Mercure
- First edition
- Author: Amélie Nothomb
- Genre: Novel
- Publisher: Albin Michel
- Publication date: 1998
- Publication place: Belgium

= Mercure (novel) =

1998 novel by Amélie Nothomb

Mercure is a Belgian novel by Amélie Nothomb. It was first published in 1998.

==Plot==

The novel is set on the island of Mortes-Frontières, whose name (literally meaning "Dead Borders") is aptly chosen to reflect its ominous, isolated nature. Shrouded in secrecy and tightly controlled by the authoritarian Captain O. Loncours and his men, the island enforces strict surveillance and harsh treatment of outsiders.

Françoise, a young nurse, is summoned to this strange place to care for Hazel, a young woman who has been monstrously disfigured by a bombing.
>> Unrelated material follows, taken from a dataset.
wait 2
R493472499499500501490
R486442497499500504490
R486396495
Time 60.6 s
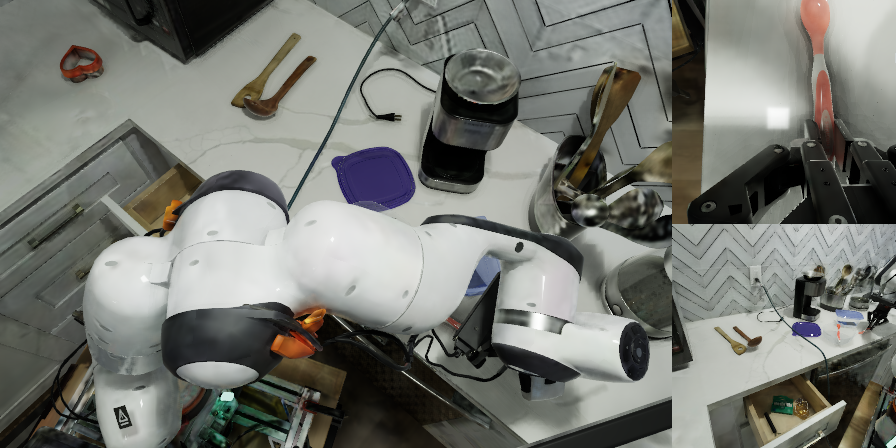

Upon arrival, Françoise discovers a bizarre house where all reflective objects—mirrors, spoons, anything capable of showing a reflection—have been removed.

The inhabitants of the island are suspicious and unwelcoming, and newcomers are subjected to thorough and merciless searches. Once inside the house, Françoise learns that she must tend to Hazel without ever asking a single question, under penalty of death. This strict rule gives rise to a series of peculiar and ambiguous conversations between the two women.

As in her earlier works, beginning with Hygiene and the Assassin, Amélie Nothomb explores themes of confinement, psychological tension, and human cruelty. With sharp prose and a taste for the grotesque, she challenges the reader's curiosity and fascination with dark, unsettling stories.

==Themes and structure==

Like The Enemy's Cosmetique, Mercure is a novel whose pacing is largely built around a final revelation. Dialogue plays a central role, as in many of Amélie Nothomb’s works, notably Hygiene and the Assassin. The plot is simple, similar to that of a detective novel, and serves as a framework to explore recurring themes in Nothomb’s writing, such as fear of difference, physical appearance, and secrecy in human relationships.

The novel is notable for offering two alternative endings.

In Mercure, the title refers to mercury in both symbolic and mythological senses — Mercury being the god of medicine (with Françoise as a nurse caring for Hazel) and also the messenger god (with Françoise acting as a kind of messenger for Loncours) — as well as in a physical sense, as a substance used to measure temperature and one that reflects like a mirror.

The novel can also be read as a rewriting of three fairy tales: Beauty and the Beast (the most overt and dominant model), as well as two underlying tales that subvert the myth of the young woman waiting to be saved by a prince: Cinderella, paralyzed by her supposed ugliness, and Sleeping Beauty, portrayed as unconscious.